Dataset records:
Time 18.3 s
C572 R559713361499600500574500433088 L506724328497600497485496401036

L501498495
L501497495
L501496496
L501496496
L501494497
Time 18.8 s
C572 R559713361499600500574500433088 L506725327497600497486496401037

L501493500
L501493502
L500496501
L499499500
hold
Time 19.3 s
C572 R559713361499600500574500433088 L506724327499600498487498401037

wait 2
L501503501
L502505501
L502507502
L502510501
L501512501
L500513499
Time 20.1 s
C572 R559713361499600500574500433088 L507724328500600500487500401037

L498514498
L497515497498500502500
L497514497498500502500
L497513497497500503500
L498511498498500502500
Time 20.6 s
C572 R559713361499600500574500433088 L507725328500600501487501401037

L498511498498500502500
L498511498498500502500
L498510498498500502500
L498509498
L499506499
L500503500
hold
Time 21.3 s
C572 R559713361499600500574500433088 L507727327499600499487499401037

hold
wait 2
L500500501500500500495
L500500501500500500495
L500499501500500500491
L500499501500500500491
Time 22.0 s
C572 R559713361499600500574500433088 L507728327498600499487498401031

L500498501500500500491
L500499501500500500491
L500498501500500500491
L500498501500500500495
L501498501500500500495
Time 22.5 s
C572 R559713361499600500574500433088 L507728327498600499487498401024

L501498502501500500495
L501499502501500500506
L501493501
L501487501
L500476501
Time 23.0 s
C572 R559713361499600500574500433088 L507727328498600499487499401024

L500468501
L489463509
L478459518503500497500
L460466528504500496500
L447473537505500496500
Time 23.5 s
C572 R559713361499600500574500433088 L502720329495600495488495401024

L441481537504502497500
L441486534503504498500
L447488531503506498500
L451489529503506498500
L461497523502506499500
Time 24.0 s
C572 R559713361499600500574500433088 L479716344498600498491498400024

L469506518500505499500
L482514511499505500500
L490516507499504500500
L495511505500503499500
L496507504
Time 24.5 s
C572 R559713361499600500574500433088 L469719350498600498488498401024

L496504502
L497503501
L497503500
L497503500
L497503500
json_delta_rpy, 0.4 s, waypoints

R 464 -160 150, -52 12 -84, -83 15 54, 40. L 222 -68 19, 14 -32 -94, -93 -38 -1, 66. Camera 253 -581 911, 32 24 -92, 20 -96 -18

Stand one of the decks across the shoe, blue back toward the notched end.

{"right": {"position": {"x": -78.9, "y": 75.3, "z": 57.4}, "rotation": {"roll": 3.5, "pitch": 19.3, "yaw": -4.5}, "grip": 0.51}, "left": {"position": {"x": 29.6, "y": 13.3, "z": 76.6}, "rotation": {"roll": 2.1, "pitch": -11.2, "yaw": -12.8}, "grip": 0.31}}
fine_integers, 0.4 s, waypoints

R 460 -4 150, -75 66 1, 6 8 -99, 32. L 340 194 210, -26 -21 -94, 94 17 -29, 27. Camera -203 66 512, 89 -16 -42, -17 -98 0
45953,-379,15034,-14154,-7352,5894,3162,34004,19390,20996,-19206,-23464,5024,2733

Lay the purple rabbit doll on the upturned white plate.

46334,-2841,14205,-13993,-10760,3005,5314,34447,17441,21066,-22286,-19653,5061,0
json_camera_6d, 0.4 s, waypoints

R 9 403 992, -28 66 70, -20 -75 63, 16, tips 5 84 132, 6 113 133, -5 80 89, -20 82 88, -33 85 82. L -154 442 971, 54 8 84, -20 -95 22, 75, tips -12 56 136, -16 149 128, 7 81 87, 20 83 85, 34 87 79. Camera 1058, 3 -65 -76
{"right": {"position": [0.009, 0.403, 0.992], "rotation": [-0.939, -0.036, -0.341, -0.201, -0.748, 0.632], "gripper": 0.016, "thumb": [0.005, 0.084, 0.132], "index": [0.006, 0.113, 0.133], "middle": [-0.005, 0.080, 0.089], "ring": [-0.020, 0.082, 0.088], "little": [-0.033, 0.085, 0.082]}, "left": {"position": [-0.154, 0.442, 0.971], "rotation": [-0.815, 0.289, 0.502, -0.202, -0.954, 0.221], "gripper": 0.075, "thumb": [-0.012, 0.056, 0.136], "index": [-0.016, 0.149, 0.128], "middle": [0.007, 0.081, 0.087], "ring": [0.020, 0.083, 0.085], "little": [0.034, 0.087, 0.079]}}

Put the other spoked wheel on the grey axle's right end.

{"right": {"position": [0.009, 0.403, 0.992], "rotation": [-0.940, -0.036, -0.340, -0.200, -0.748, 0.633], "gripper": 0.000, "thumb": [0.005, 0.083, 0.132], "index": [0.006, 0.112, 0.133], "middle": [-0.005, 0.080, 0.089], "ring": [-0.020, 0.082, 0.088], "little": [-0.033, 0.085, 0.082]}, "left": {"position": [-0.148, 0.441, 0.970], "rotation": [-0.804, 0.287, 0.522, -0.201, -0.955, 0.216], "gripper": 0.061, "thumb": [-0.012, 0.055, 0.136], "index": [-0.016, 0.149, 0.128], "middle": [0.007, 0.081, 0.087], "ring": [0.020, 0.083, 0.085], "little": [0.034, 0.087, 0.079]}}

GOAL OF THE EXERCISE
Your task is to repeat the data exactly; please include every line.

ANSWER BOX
Time 18.3 s
C572 R559713361499600500574500433088 L506724328497600497485496401036

L501498495
L501497495
L501496496
L501496496
L501494497
Time 18.8 s
C572 R559713361499600500574500433088 L506725327497600497486496401037

L501493500
L501493502
L500496501
L499499500
hold
Time 19.3 s
C572 R559713361499600500574500433088 L506724327499600498487498401037

wait 2
L501503501
L502505501
L502507502
L502510501
L501512501
L500513499
Time 20.1 s
C572 R559713361499600500574500433088 L507724328500600500487500401037

L498514498
L497515497498500502500
L497514497498500502500
L497513497497500503500
L498511498498500502500
Time 20.6 s
C572 R559713361499600500574500433088 L507725328500600501487501401037

L498511498498500502500
L498511498498500502500
L498510498498500502500
L498509498
L499506499
L500503500
hold
Time 21.3 s
C572 R559713361499600500574500433088 L507727327499600499487499401037

hold
wait 2
L500500501500500500495
L500500501500500500495
L500499501500500500491
L500499501500500500491
Time 22.0 s
C572 R559713361499600500574500433088 L507728327498600499487498401031

L500498501500500500491
L500499501500500500491
L500498501500500500491
L500498501500500500495
L501498501500500500495
Time 22.5 s
C572 R559713361499600500574500433088 L507728327498600499487498401024

L501498502501500500495
L501499502501500500506
L501493501
L501487501
L500476501
Time 23.0 s
C572 R559713361499600500574500433088 L507727328498600499487499401024

L500468501
L489463509
L478459518503500497500
L460466528504500496500
L447473537505500496500
Time 23.5 s
C572 R559713361499600500574500433088 L502720329495600495488495401024

L441481537504502497500
L441486534503504498500
L447488531503506498500
L451489529503506498500
L461497523502506499500
Time 24.0 s
C572 R559713361499600500574500433088 L479716344498600498491498400024

L469506518500505499500
L482514511499505500500
L490516507499504500500
L495511505500503499500
L496507504
Time 24.5 s
C572 R559713361499600500574500433088 L469719350498600498488498401024

L496504502
L497503501
L497503500
L497503500
L497503500
json_delta_rpy, 0.4 s, waypoints

R 464 -160 150, -52 12 -84, -83 15 54, 40. L 222 -68 19, 14 -32 -94, -93 -38 -1, 66. Camera 253 -581 911, 32 24 -92, 20 -96 -18

Stand one of the decks across the shoe, blue back toward the notched end.

{"right": {"position": {"x": -78.9, "y": 75.3, "z": 57.4}, "rotation": {"roll": 3.5, "pitch": 19.3, "yaw": -4.5}, "grip": 0.51}, "left": {"position": {"x": 29.6, "y": 13.3, "z": 76.6}, "rotation": {"roll": 2.1, "pitch": -11.2, "yaw": -12.8}, "grip": 0.31}}
fine_integers, 0.4 s, waypoints

R 460 -4 150, -75 66 1, 6 8 -99, 32. L 340 194 210, -26 -21 -94, 94 17 -29, 27. Camera -203 66 512, 89 -16 -42, -17 -98 0
45953,-379,15034,-14154,-7352,5894,3162,34004,19390,20996,-19206,-23464,5024,2733

Lay the purple rabbit doll on the upturned white plate.

46334,-2841,14205,-13993,-10760,3005,5314,34447,17441,21066,-22286,-19653,5061,0
json_camera_6d, 0.4 s, waypoints

R 9 403 992, -28 66 70, -20 -75 63, 16, tips 5 84 132, 6 113 133, -5 80 89, -20 82 88, -33 85 82. L -154 442 971, 54 8 84, -20 -95 22, 75, tips -12 56 136, -16 149 128, 7 81 87, 20 83 85, 34 87 79. Camera 1058, 3 -65 -76
{"right": {"position": [0.009, 0.403, 0.992], "rotation": [-0.939, -0.036, -0.341, -0.201, -0.748, 0.632], "gripper": 0.016, "thumb": [0.005, 0.084, 0.132], "index": [0.006, 0.113, 0.133], "middle": [-0.005, 0.080, 0.089], "ring": [-0.020, 0.082, 0.088], "little": [-0.033, 0.085, 0.082]}, "left": {"position": [-0.154, 0.442, 0.971], "rotation": [-0.815, 0.289, 0.502, -0.202, -0.954, 0.221], "gripper": 0.075, "thumb": [-0.012, 0.056, 0.136], "index": [-0.016, 0.149, 0.128], "middle": [0.007, 0.081, 0.087], "ring": [0.020, 0.083, 0.085], "little": [0.034, 0.087, 0.079]}}

Put the other spoked wheel on the grey axle's right end.

{"right": {"position": [0.009, 0.403, 0.992], "rotation": [-0.940, -0.036, -0.340, -0.200, -0.748, 0.633], "gripper": 0.000, "thumb": [0.005, 0.083, 0.132], "index": [0.006, 0.112, 0.133], "middle": [-0.005, 0.080, 0.089], "ring": [-0.020, 0.082, 0.088], "little": [-0.033, 0.085, 0.082]}, "left": {"position": [-0.148, 0.441, 0.970], "rotation": [-0.804, 0.287, 0.522, -0.201, -0.955, 0.216], "gripper": 0.061, "thumb": [-0.012, 0.055, 0.136], "index": [-0.016, 0.149, 0.128], "middle": [0.007, 0.081, 0.087], "ring": [0.020, 0.083, 0.085], "little": [0.034, 0.087, 0.079]}}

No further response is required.